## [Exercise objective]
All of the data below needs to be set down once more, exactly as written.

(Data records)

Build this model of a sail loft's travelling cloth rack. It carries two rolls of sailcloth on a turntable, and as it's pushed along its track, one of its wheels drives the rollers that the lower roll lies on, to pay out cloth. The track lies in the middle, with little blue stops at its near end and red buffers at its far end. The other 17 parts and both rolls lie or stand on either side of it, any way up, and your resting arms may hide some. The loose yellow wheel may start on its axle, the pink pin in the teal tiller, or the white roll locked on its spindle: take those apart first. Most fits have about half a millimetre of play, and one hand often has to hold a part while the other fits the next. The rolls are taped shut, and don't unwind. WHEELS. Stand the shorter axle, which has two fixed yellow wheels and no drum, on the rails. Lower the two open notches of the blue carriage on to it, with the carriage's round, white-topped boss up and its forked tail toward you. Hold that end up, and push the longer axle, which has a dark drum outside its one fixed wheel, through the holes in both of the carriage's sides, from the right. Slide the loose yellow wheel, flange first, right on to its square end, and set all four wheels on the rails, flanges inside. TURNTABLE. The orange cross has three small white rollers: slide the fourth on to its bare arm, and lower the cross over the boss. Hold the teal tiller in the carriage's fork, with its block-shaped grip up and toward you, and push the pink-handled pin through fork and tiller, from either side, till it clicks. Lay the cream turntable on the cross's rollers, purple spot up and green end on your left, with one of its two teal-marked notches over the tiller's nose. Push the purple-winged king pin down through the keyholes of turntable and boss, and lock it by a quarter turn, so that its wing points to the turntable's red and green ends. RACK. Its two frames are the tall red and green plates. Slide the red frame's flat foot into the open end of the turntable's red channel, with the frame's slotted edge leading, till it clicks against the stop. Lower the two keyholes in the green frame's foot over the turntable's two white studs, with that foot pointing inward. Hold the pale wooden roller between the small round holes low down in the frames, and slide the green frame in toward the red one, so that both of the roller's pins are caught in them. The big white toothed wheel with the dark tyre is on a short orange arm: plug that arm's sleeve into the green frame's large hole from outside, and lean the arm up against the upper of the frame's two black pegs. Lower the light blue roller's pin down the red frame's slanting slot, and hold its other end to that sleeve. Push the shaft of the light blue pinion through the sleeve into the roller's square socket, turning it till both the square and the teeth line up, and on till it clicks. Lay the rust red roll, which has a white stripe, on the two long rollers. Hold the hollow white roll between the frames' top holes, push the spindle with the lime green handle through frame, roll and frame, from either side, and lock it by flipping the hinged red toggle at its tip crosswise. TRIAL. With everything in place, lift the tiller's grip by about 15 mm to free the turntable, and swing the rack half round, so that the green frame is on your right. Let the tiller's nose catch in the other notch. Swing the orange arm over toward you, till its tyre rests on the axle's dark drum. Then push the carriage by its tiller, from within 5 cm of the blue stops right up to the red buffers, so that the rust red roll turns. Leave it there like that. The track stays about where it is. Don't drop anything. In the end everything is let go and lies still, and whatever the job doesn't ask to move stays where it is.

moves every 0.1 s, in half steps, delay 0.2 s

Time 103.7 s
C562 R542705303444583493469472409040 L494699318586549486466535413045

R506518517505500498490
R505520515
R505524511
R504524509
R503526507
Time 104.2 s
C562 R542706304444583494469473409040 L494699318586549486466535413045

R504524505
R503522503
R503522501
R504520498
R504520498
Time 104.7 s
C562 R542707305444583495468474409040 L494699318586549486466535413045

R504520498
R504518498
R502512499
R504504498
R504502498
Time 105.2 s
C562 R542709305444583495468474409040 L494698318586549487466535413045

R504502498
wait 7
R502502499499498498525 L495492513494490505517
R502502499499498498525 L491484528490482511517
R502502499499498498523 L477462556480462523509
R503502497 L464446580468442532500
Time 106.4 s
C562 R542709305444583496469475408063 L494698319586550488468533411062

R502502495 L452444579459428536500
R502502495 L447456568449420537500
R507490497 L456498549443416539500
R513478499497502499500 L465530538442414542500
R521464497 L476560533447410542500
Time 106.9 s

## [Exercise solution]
Build this model of a sail loft's travelling cloth rack. It carries two rolls of sailcloth on a turntable, and as it's pushed along its track, one of its wheels drives the rollers that the lower roll lies on, to pay out cloth. The track lies in the middle, with little blue stops at its near end and red buffers at its far end. The other 17 parts and both rolls lie or stand on either side of it, any way up, and your resting arms may hide some. The loose yellow wheel may start on its axle, the pink pin in the teal tiller, or the white roll locked on its spindle: take those apart first. Most fits have about half a millimetre of play, and one hand often has to hold a part while the other fits the next. The rolls are taped shut, and don't unwind. WHEELS. Stand the shorter axle, which has two fixed yellow wheels and no drum, on the rails. Lower the two open notches of the blue carriage on to it, with the carriage's round, white-topped boss up and its forked tail toward you. Hold that end up, and push the longer axle, which has a dark drum outside its one fixed wheel, through the holes in both of the carriage's sides, from the right. Slide the loose yellow wheel, flange first, right on to its square end, and set all four wheels on the rails, flanges inside. TURNTABLE. The orange cross has three small white rollers: slide the fourth on to its bare arm, and lower the cross over the boss. Hold the teal tiller in the carriage's fork, with its block-shaped grip up and toward you, and push the pink-handled pin through fork and tiller, from either side, till it clicks. Lay the cream turntable on the cross's rollers, purple spot up and green end on your left, with one of its two teal-marked notches over the tiller's nose. Push the purple-winged king pin down through the keyholes of turntable and boss, and lock it by a quarter turn, so that its wing points to the turntable's red and green ends. RACK. Its two frames are the tall red and green plates. Slide the red frame's flat foot into the open end of the turntable's red channel, with the frame's slotted edge leading, till it clicks against the stop. Lower the two keyholes in the green frame's foot over the turntable's two white studs, with that foot pointing inward. Hold the pale wooden roller between the small round holes low down in the frames, and slide the green frame in toward the red one, so that both of the roller's pins are caught in them. The big white toothed wheel with the dark tyre is on a short orange arm: plug that arm's sleeve into the green frame's large hole from outside, and lean the arm up against the upper of the frame's two black pegs. Lower the light blue roller's pin down the red frame's slanting slot, and hold its other end to that sleeve. Push the shaft of the light blue pinion through the sleeve into the roller's square socket, turning it till both the square and the teeth line up, and on till it clicks. Lay the rust red roll, which has a white stripe, on the two long rollers. Hold the hollow white roll between the frames' top holes, push the spindle with the lime green handle through frame, roll and frame, from either side, and lock it by flipping the hinged red toggle at its tip crosswise. TRIAL. With everything in place, lift the tiller's grip by about 15 mm to free the turntable, and swing the rack half round, so that the green frame is on your right. Let the tiller's nose catch in the other notch. Swing the orange arm over toward you, till its tyre rests on the axle's dark drum. Then push the carriage by its tiller, from within 5 cm of the blue stops right up to the red buffers, so that the rust red roll turns. Leave it there like that. The track stays about where it is. Don't drop anything. In the end everything is let go and lies still, and whatever the job doesn't ask to move stays where it is.

moves every 0.1 s, in half steps, delay 0.2 s

Time 103.7 s
C562 R542705303444583493469472409040 L494699318586549486466535413045

R506518517505500498490
R505520515
R505524511
R504524509
R503526507
Time 104.2 s
C562 R542706304444583494469473409040 L494699318586549486466535413045

R504524505
R503522503
R503522501
R504520498
R504520498
Time 104.7 s
C562 R542707305444583495468474409040 L494699318586549486466535413045

R504520498
R504518498
R502512499
R504504498
R504502498
Time 105.2 s
C562 R542709305444583495468474409040 L494698318586549487466535413045

R504502498
wait 7
R502502499499498498525 L495492513494490505517
R502502499499498498525 L491484528490482511517
R502502499499498498523 L477462556480462523509
R503502497 L464446580468442532500
Time 106.4 s
C562 R542709305444583496469475408063 L494698319586550488468533411062

R502502495 L452444579459428536500
R502502495 L447456568449420537500
R507490497 L456498549443416539500
R513478499497502499500 L465530538442414542500
R521464497 L476560533447410542500
Time 106.9 s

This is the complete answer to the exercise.